Ché creyó que estaba muerta cuando sacó a rastras su cuerpo del canal y lo tendió sobre las hierbas del lago. Sin embargo, Curl emitió unos ruiditos entrecortados por la boca cuando presionó su estómago; luego giró para ponerse de lado y tosió.

—¿Estás bien? —preguntó el diplomático.

Curl se limpió la boca y se tomó unos segundos para encontrar la voz.

—Creo que sí.

Al otro lado del canal la calle era un infierno atronador. Curl se sentó temblando mientras lo contemplaba, y Ché la abrazó hasta que sus temblores remitieron.

El picor en el cuello de Ché se había convertido en una sensación constante de punzada, y el diplomático miró a su alrededor, hacia los edificios de esa orilla del lago, que resplandecían con el reflejo de las llamas. La calle angosta estaba atestada de los testimonios del saqueo.

«Andan cerca.»

—Ahora tienes que irte —dijo dirigiéndose a Curl mientras la ayudaba con sus manos temblorosas a levantarse.

El agua chorreaba de la ropa de la chica.

—¿Y tú, qué?

—Tengo que acabar algo antes de reunirme contigo.

Curl echó un vistazo hacia la calle vacía con la frente fruncida.

—No te pasará nada —la tranquilizó—. Sólo ten cuidado.

Antes de que sus palabras acabaran de salir por su boca, Ché ya sentía remordimientos por dejarla marchar así.

—Ten —añadió poniéndole la pistola en la mano.

—No he usado una pistola en mi vida.

—Y no tendrás que hacerlo. Está llena de agua. Hay que desmontarla y engrasarla. Si te metes en algún lío utilízala como recurso intimidatorio. Ten esto también. —Se quitó el cinturón de la munición de la cintura y se lo puso a Curl bajo la mirada atenta de ésta—. Con esto serás más convincente. Recuerda, utilízalo para intimidar. No intentes disparar, ¿me has entendido?

—Claro. No soy idiota.

—Entonces, vete —le dijo en un susurro.

Curl permaneció inmóvil, superada por los acontecimientos y temblando. Ché le recorrió la mejilla con un dedo y cuando llegó a la barbilla le alzó la cabeza para mirarla a los ojos.

Ella le cogió el dedo y lo sostuvo en el aire a escasos centímetros de su cara.

—Cuídate, Ché. ¿Me has oído?

A Ché le gustó cómo pronunciaba su nombre.

—Sí.

Se dieron un beso breve, que resultaba raro entre dos extraños que separaban sus caminos.

Curl se alejó caminando de espaldas y luego desapareció engullida por la noche.

Ché volvía a quedarse solo.

La hermana de Guan contemplaba boquiabierta el infierno de llamas que se desataba ante sus ojos.
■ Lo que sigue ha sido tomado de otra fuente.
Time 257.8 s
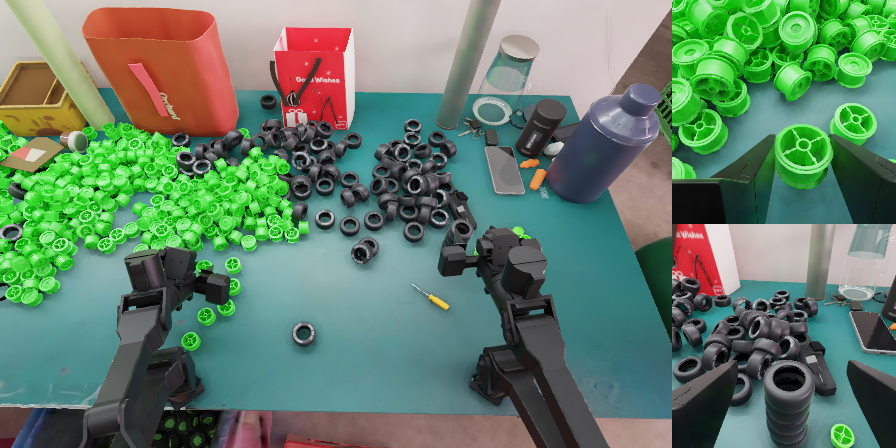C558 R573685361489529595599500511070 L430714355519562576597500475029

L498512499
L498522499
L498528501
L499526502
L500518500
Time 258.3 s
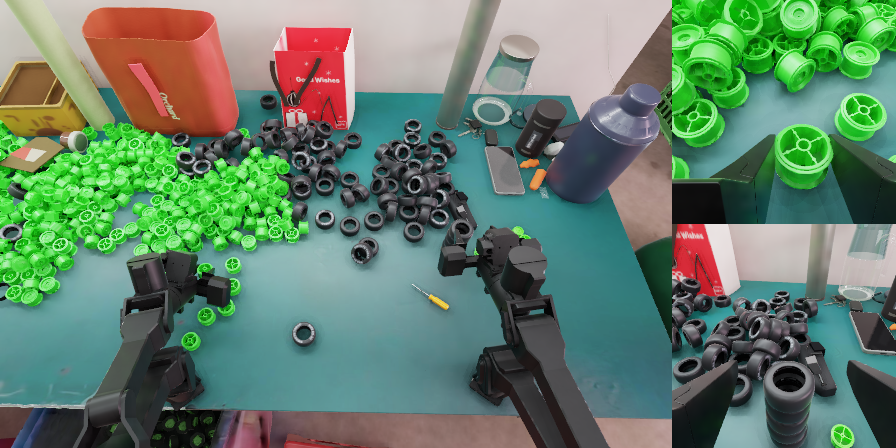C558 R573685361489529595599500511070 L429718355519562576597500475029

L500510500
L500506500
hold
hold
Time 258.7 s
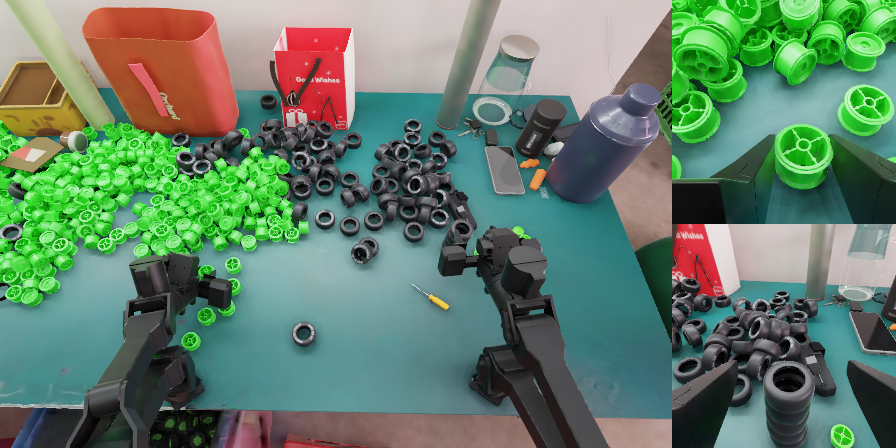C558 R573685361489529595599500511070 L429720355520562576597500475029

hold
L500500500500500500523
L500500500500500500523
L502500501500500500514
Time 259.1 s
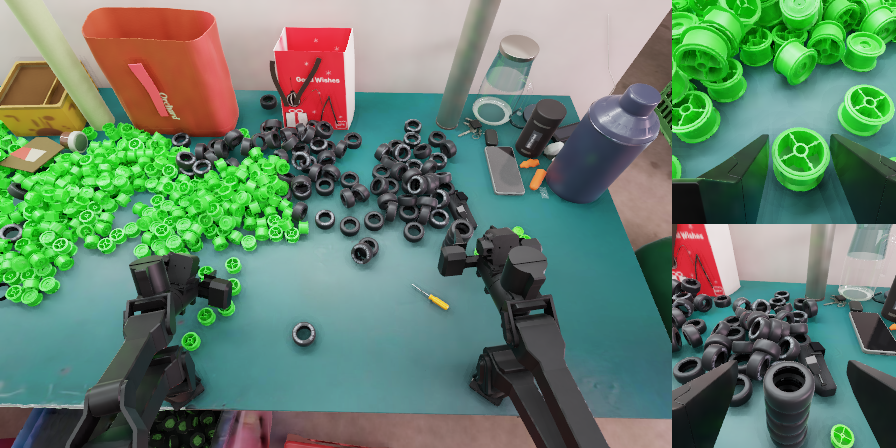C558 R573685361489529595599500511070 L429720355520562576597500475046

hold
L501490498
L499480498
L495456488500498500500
Su cuerpo se mecía ligeramente, como al ritmo de una música interior.

El disparo de un rifle sonó en la distancia. Un oficial salió de la línea de soldados y fue a investigar.

—¿Dónde estará? —preguntó Guan con impaciencia mientras escudriñaba la hilera de tiendas que componían la única sección que no habían incendiado.

—Ten paciencia. Nuestros hombres lo obligarán a salir.

—Eso si no han quedado atrapados dentro. Insisto en que ya deberíamos haber visto algo.

Guan empezaba a albergar serias dudas sobre la eficacia del plan. Era demasiado aparatoso, más espectacular que práctico. Habría sido mejor entrar allí solos para resolver sus asuntos con Ché. Sin embargo, como solía ocurrir, había permitido que su hermana lo convenciera de lo contrario.

Estaban cogidos de la mano, como solían hacer; como habían hecho desde niños. Ella le apretaba la suya como si quisiera tranquilizarlo.

A lo largo de la calle se desplegaba una línea de soldados con los rostros embozados con pañuelos idénticos a los que llevaban los mellizos, y todos escudriñaban a través de las tiendas vacías las llamas y el humo que trepaban por el cielo nocturno. En las calles de detrás había apostado un segundo cordón de soldados que esperaban agazapados.